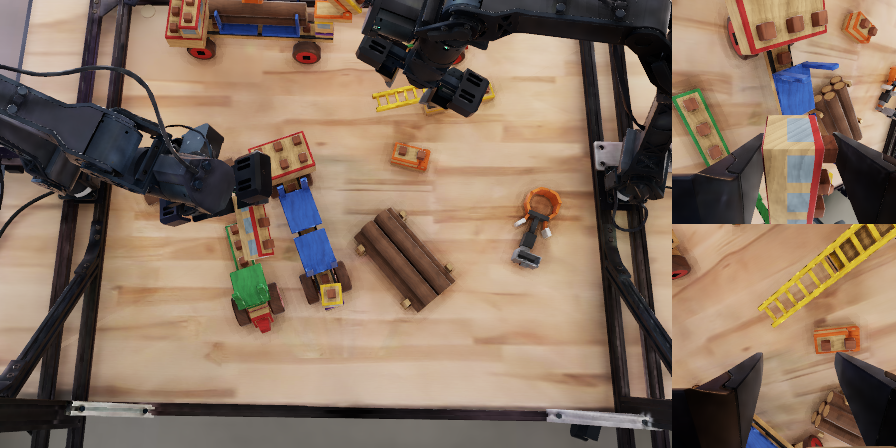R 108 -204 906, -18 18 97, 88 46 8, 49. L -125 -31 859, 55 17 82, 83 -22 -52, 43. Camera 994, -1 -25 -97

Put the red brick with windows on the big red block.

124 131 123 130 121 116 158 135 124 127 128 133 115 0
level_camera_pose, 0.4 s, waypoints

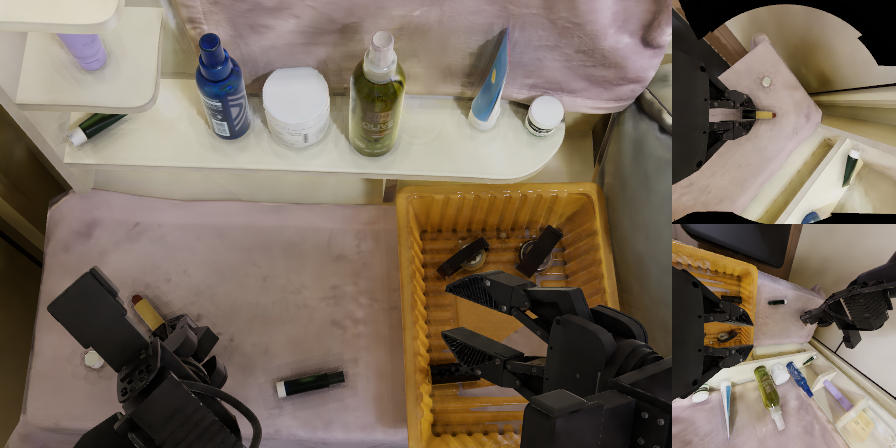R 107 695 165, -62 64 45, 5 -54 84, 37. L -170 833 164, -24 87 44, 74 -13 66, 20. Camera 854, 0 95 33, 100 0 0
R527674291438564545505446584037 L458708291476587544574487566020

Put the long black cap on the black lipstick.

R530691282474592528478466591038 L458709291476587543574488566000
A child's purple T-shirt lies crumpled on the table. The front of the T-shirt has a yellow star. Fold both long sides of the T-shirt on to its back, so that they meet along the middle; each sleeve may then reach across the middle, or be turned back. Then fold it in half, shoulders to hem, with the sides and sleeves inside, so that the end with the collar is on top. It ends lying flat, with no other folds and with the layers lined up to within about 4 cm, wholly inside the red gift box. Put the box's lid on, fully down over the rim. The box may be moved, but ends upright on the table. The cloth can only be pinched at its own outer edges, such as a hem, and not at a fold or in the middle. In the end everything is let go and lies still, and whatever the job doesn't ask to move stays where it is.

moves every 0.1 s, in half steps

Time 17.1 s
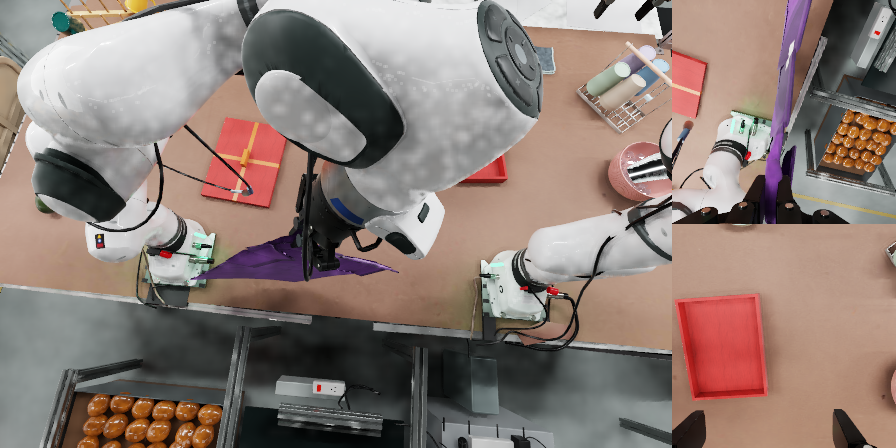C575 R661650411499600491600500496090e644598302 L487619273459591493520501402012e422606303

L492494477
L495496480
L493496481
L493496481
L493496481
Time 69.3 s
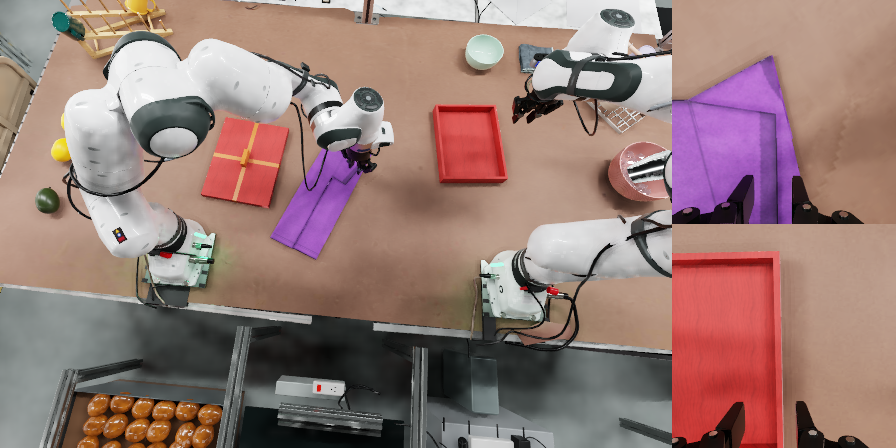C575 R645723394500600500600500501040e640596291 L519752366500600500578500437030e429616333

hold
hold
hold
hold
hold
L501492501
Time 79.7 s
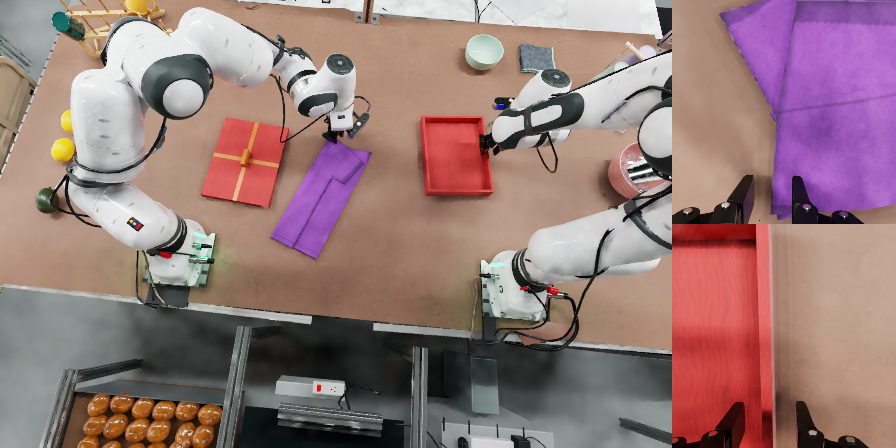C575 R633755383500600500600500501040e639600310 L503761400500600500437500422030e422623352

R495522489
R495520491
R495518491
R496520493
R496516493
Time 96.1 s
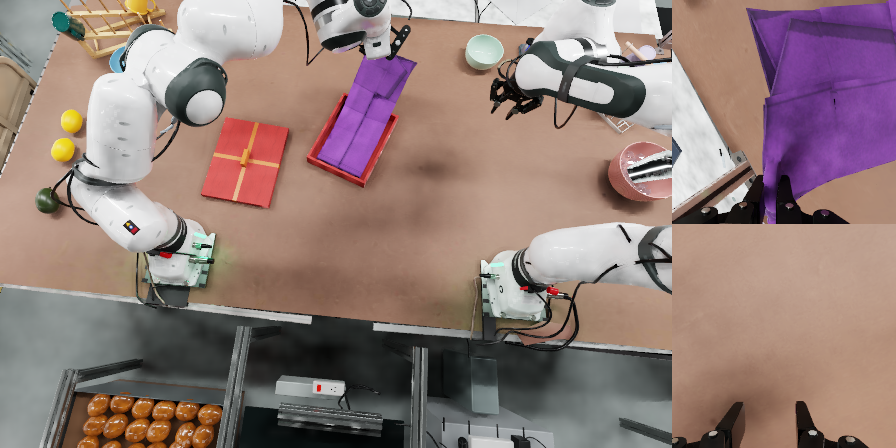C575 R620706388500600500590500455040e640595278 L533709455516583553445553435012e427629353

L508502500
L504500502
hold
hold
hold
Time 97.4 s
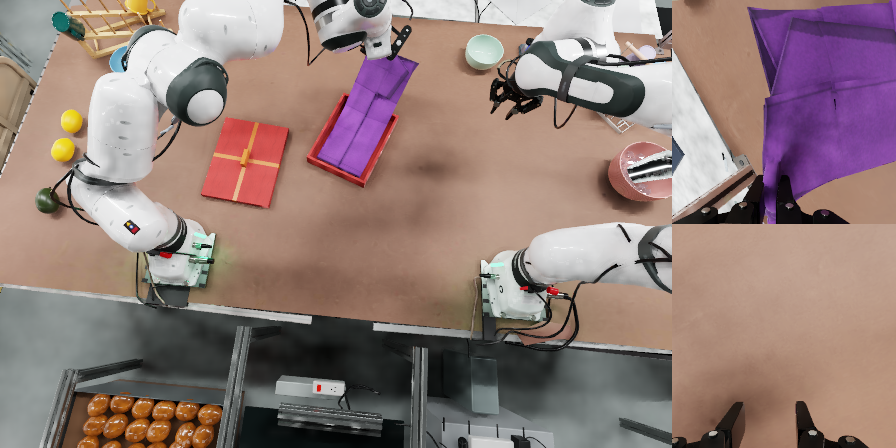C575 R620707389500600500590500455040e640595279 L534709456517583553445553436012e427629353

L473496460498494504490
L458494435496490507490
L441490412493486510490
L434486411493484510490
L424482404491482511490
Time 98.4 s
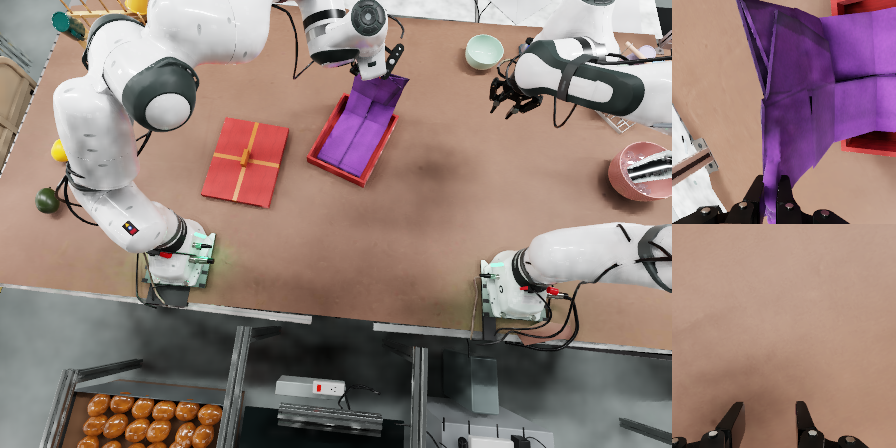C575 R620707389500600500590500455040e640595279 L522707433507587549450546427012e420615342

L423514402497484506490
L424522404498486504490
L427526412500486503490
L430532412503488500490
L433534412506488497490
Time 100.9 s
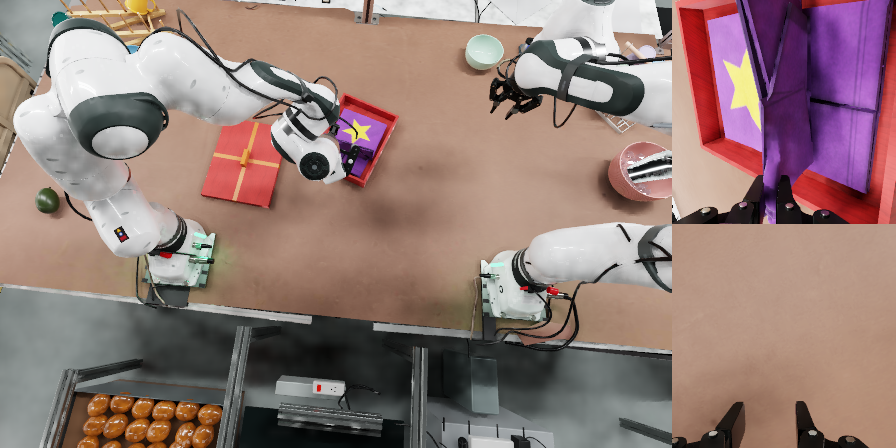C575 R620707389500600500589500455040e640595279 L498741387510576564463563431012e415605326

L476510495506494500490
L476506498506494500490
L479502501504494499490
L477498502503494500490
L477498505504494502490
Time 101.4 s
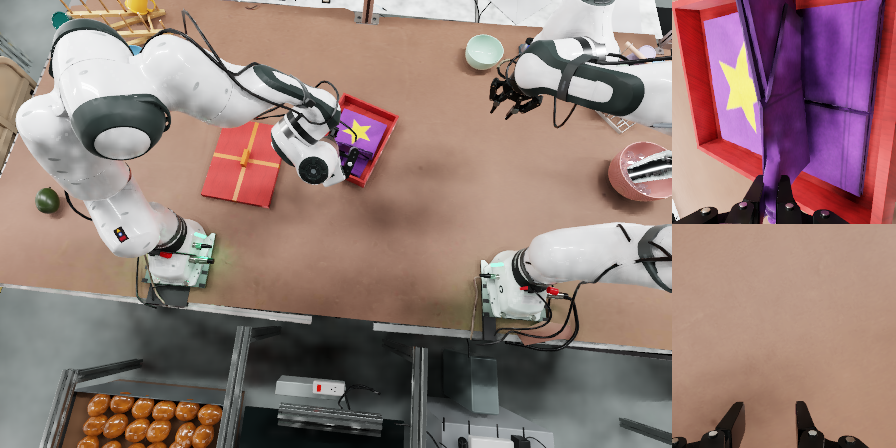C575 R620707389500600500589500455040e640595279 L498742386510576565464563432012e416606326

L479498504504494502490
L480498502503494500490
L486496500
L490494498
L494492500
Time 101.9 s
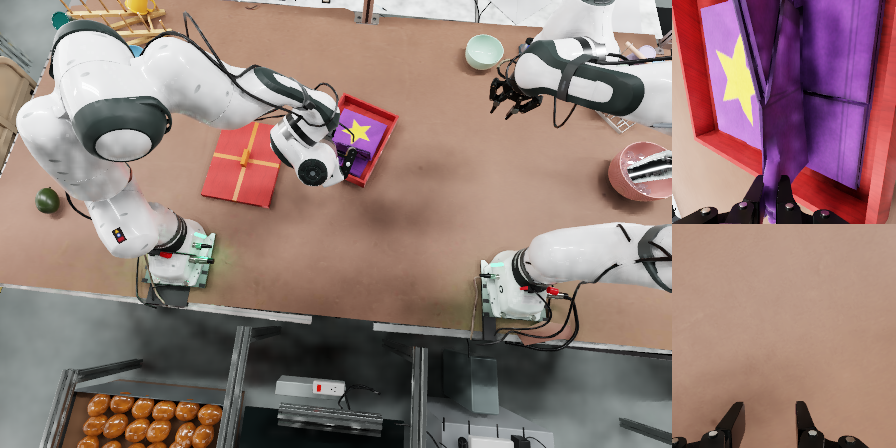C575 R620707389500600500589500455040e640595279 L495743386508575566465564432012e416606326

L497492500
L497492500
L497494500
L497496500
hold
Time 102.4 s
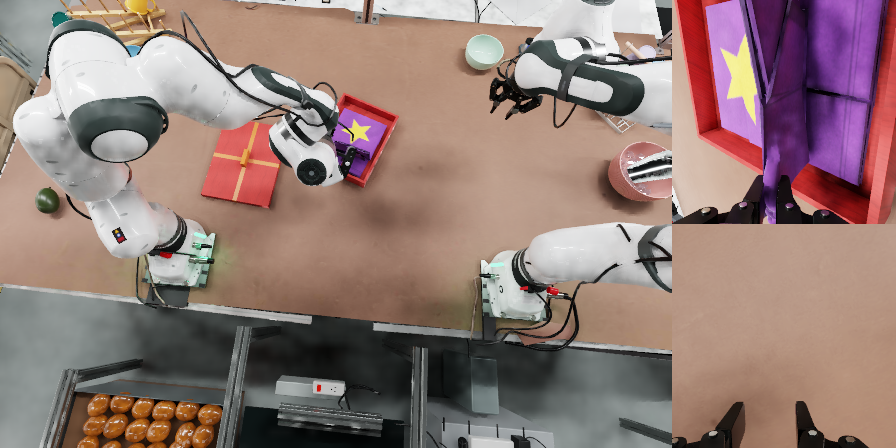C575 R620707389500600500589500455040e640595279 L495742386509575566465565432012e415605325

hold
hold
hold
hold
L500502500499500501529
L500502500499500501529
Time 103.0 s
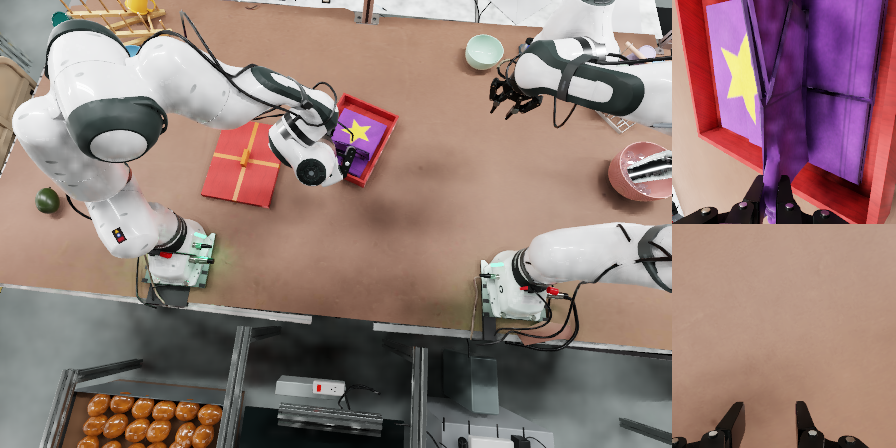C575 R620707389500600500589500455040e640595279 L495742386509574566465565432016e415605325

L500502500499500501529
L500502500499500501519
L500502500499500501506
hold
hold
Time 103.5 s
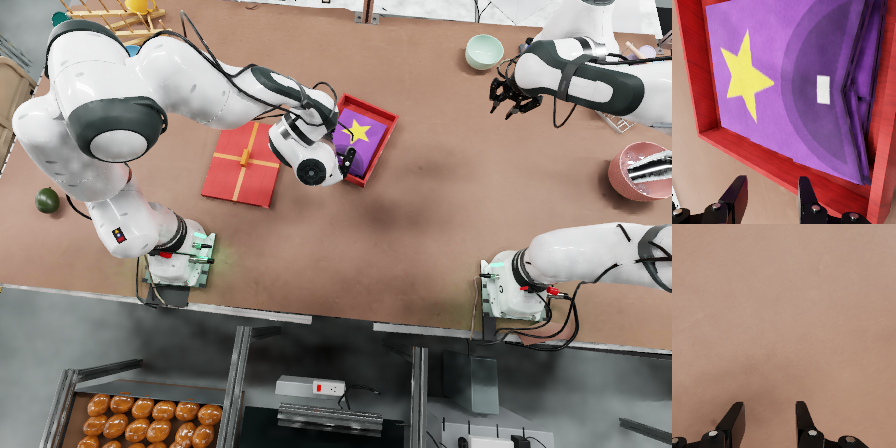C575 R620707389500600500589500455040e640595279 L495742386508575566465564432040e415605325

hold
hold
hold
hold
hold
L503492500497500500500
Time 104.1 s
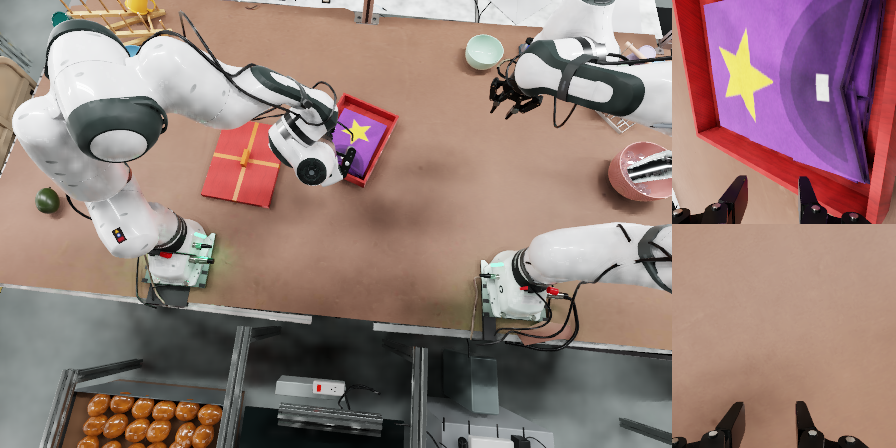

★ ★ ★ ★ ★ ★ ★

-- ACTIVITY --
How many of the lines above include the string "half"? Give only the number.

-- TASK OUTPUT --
2